カレンちゃん――本名は<井原花蓮(いはら かれん)(15)>。
おしゃれが大好きな女の子で、淡いピンク色の髪を肩にかかるくらいまで伸ばし、横の髪だけを細く三つ編みにして後ろでまとめている。三つ編みハーフアップボブというらしい。
私はおしゃれに疎いのでよくわからないが、服装も可愛いということだけはわかる。
「僕のギフトなんて、大したものじゃなかったのに…… それでも受かったんだ。みんななら絶対大丈夫だよ。頑張って!」
宙ちゃんは苦笑しながら励ましてくれるが、私はその笑顔に少し引っかかりを覚える……
「宙弥君、そう自分を卑下するのは良くないわ――よぉ?」
そんな宙ちゃんにカレンちゃんが、私の胸の中のもやっとした気持ちをそのまま言葉にしてくれた。

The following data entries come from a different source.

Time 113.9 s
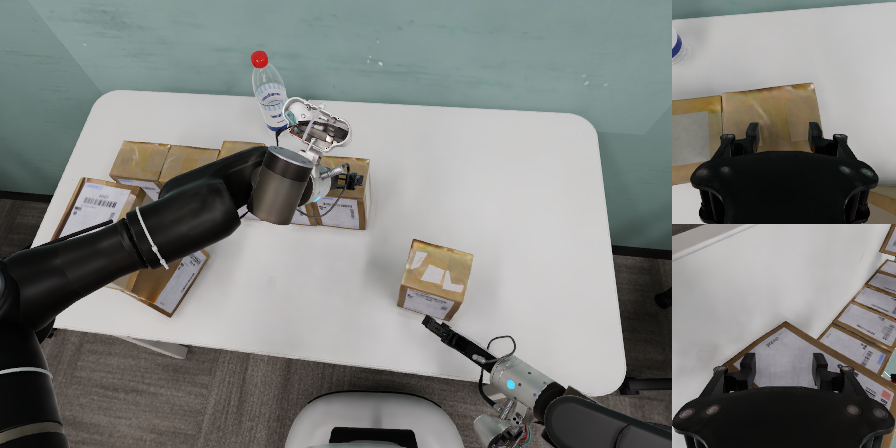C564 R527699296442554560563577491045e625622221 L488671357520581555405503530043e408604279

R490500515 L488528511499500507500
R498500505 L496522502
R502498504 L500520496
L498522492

「きみってぇ、ギフトで人生を決める人が多い中でぇ、その恩恵がなくても聖徒戦士を目指してぇ…… 努力で合格と卒業まで掴んだんだもん、カレンはすっごく偉いと思うよぉ?」
宙ちゃんは頑張って聖徒戦士になれたんだから、卑屈にならずに自信を持ってほしいと思ったのだ。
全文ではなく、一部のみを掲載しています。